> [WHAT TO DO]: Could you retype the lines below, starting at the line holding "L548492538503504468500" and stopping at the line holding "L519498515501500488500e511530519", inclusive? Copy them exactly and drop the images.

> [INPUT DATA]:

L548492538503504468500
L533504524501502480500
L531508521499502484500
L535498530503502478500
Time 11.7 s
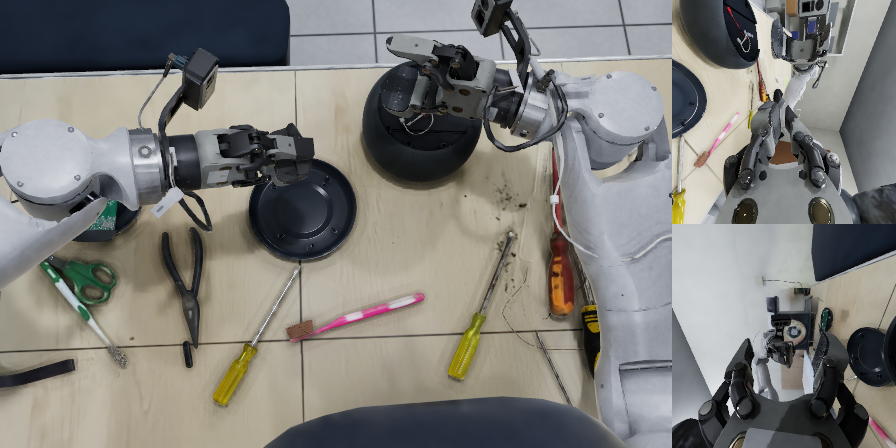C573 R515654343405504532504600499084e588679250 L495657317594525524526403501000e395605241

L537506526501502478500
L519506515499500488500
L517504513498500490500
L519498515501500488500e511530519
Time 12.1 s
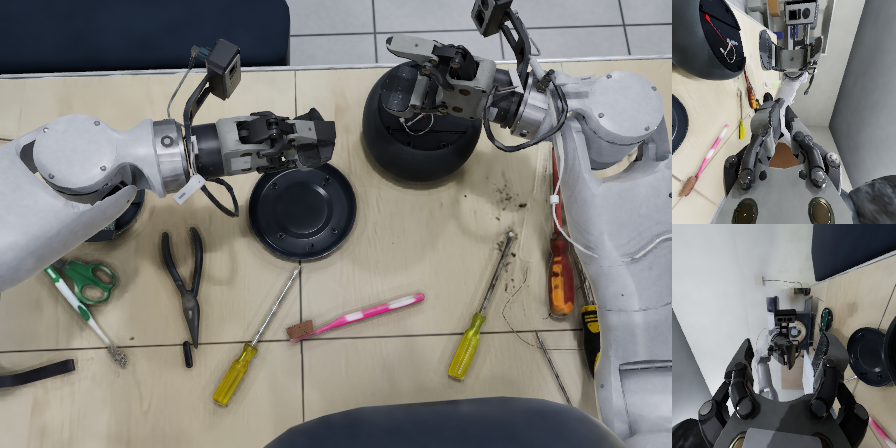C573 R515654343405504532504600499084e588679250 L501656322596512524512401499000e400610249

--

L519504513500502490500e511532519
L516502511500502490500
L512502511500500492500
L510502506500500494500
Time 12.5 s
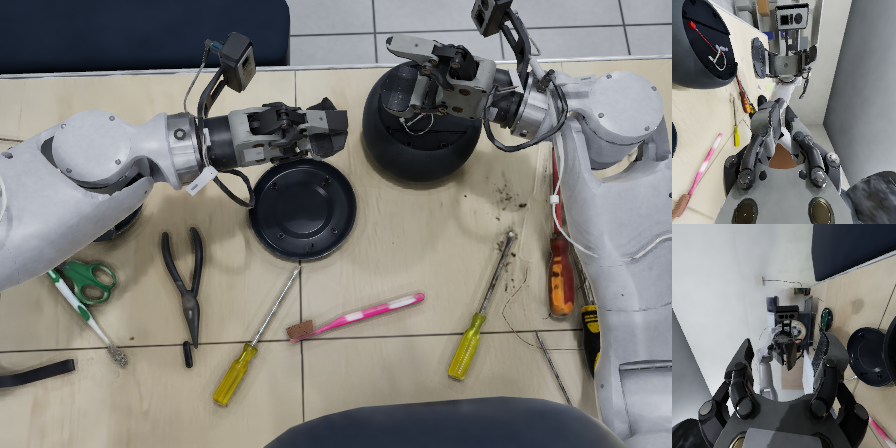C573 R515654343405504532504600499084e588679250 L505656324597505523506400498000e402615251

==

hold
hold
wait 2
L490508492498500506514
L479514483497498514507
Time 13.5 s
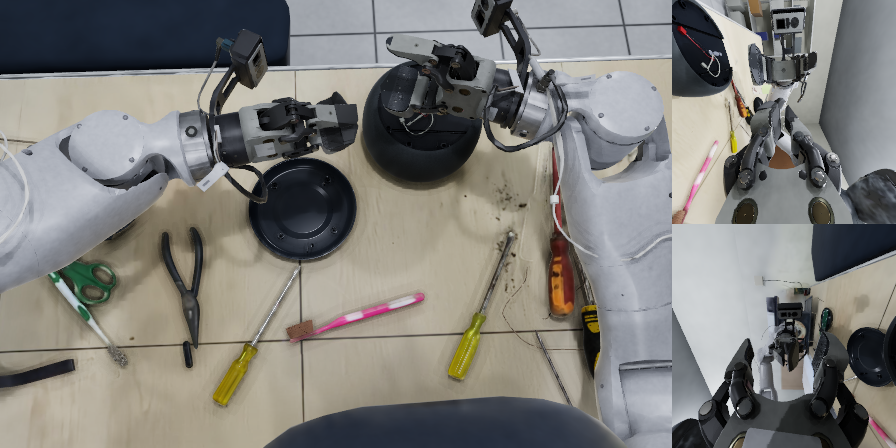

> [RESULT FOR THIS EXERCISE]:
L548492538503504468500
L533504524501502480500
L531508521499502484500
L535498530503502478500
Time 11.7 s
C573 R515654343405504532504600499084e588679250 L495657317594525524526403501000e395605241

L537506526501502478500
L519506515499500488500
L517504513498500490500
L519498515501500488500e511530519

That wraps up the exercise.